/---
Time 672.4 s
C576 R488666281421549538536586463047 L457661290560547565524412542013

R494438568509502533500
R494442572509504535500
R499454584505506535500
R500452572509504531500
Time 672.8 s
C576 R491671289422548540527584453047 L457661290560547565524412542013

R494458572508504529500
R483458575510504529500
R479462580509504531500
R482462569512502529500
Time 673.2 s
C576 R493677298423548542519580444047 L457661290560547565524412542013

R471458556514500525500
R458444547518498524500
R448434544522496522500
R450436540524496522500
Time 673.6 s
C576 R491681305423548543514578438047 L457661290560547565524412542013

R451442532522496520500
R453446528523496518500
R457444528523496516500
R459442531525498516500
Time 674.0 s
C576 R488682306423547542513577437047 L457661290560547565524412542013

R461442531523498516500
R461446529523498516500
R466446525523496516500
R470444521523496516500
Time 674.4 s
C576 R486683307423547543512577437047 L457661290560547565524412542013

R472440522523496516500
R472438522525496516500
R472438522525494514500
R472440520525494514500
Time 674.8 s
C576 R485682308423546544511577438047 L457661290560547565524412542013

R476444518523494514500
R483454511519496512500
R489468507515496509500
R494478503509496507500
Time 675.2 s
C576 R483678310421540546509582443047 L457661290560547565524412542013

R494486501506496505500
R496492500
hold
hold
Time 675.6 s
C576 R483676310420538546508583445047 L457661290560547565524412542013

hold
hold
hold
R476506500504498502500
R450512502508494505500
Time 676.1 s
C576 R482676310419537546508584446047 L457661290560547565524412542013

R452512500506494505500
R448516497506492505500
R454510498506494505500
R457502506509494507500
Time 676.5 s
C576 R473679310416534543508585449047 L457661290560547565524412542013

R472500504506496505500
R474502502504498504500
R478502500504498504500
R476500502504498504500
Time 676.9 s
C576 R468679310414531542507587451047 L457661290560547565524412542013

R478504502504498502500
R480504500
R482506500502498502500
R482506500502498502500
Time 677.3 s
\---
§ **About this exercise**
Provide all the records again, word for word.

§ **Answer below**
Time 672.4 s
C576 R488666281421549538536586463047 L457661290560547565524412542013

R494438568509502533500
R494442572509504535500
R499454584505506535500
R500452572509504531500
Time 672.8 s
C576 R491671289422548540527584453047 L457661290560547565524412542013

R494458572508504529500
R483458575510504529500
R479462580509504531500
R482462569512502529500
Time 673.2 s
C576 R493677298423548542519580444047 L457661290560547565524412542013

R471458556514500525500
R458444547518498524500
R448434544522496522500
R450436540524496522500
Time 673.6 s
C576 R491681305423548543514578438047 L457661290560547565524412542013

R451442532522496520500
R453446528523496518500
R457444528523496516500
R459442531525498516500
Time 674.0 s
C576 R488682306423547542513577437047 L457661290560547565524412542013

R461442531523498516500
R461446529523498516500
R466446525523496516500
R470444521523496516500
Time 674.4 s
C576 R486683307423547543512577437047 L457661290560547565524412542013

R472440522523496516500
R472438522525496516500
R472438522525494514500
R472440520525494514500
Time 674.8 s
C576 R485682308423546544511577438047 L457661290560547565524412542013

R476444518523494514500
R483454511519496512500
R489468507515496509500
R494478503509496507500
Time 675.2 s
C576 R483678310421540546509582443047 L457661290560547565524412542013

R494486501506496505500
R496492500
hold
hold
Time 675.6 s
C576 R483676310420538546508583445047 L457661290560547565524412542013

hold
hold
hold
R476506500504498502500
R450512502508494505500
Time 676.1 s
C576 R482676310419537546508584446047 L457661290560547565524412542013

R452512500506494505500
R448516497506492505500
R454510498506494505500
R457502506509494507500
Time 676.5 s
C576 R473679310416534543508585449047 L457661290560547565524412542013

R472500504506496505500
R474502502504498504500
R478502500504498504500
R476500502504498504500
Time 676.9 s
C576 R468679310414531542507587451047 L457661290560547565524412542013

R478504502504498502500
R480504500
R482506500502498502500
R482506500502498502500
Time 677.3 s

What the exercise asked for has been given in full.